As soon as the battalion entered the bottleneck of the Osceola National Forest, a series of spotters began making cell phone calls. The most lethal of which came from a forward air controller perched in a forestry fire watchtower. Without even setting down his cappuccino, Starbucks and not instant, since he wasn’t in the friggin’ Army, he ran the prey’s speed and location through his hand held computer. With a few short code words over his radio he ordered death as casually as regular people order a pizza.
Fifteen miles farther east, an assortment of 16 prop-driven Cessna’s cruised at tree top height. They resignedly acknowledged the targeting information and began climbing as fast as mechanically possible. Each had been hastily modified to carry and fire, with somewhat reasonable accuracy, four Hellfire antitank missiles.
These top of the line and hideously expensive missiles, as well as their targeting accessories, were in plentiful supply thanks to the politicians. When the governor requisitioned the large stock of advanced ordinance at the sprawling Lockheed Martin complex in Ocala, Florida business leaders screamed murder. They were happy to contribute to Dimone’s campaign, but that sense of civic mindedness disappeared when real sacrifice was required.
Appropriate aircraft were also ubiquitous in a state full of retirees with plenty of time and hobby money. The only things in short supply were pilots willing to fly them. Donating your insured plane to “The Cause” was one thing. Risking your precious, irreplaceable ass something else entirely.
All things considered, these sixteen reasonably competent and
mostly sober pilots were an impressive turn out for such a Hail Mary endeavor. Unknown to them, their “suicide mission” became a lot safer even as they popped into radar detectable height and braced for enemy jets to pounce them.
A hundred miles north, the Feds’ E-3 AWACS, watching for just such low altitude threats, shut off its powerful radar and dived for the deck.
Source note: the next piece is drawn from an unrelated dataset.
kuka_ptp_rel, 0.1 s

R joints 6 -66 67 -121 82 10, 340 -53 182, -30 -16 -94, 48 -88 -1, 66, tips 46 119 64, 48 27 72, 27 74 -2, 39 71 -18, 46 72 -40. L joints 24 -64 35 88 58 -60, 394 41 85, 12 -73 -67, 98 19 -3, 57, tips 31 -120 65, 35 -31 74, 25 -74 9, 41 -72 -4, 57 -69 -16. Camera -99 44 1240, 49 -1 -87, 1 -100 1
A pair of long range, PAC-2 surface-to-air missiles closed fast on its tail. The giant radar plane had been circling a few miles inside the Georgia border and over watching all of North Florida. No one on the planning staff ever expected some clever National Guard Patriot missile unit would be deployed so far forward.
The Patriot battery crew on the ground, cut off by the speed of the federal advance and temporarily forgotten by their command, didn’t wait to see if the plane and its 22-person crew survived. They packed up immediately, but it was too late. Both the plane and missile crew were already dead despite their desperate attempts to escape. An orbiting fighter spotted the outgoing smoke trail and let rip a HARM missile at the source. The pilot howled when he received permission to follow up his strike with a regular bombing run on the first call. Without the big “eye in the sky” giving him directions, he never saw the real threat below him.
The Cessna armada leveled off roughly parallel with the interstate. Impressively, the amateurs kept a tight formation. The crudely fashioned targeting displays in their cockpits didn’t allow for much manual selection. All they could do was point the mini radar in the approximate direction of the mass of targets four miles west and 5,000 feet below. They rippled off their payloads with the help of some last minute adjustments from the ground spotter network. Praying that the $100,000 fire and forget missiles had at least some targets within their narrow engagement envelope.
None of the vehicles barreling down the highway noticed the barrage. The barrage of smoke trails blazed only a kilometer away before the first soldiers noticed. A few quick thinkers popped their automatic smoke grenade launchers, hoping to blind the weapons’ sensors. That saved a few lives, but there wasn’t time to do much about the supersonic missiles homing in on them. Most of the crews never knew what hit them.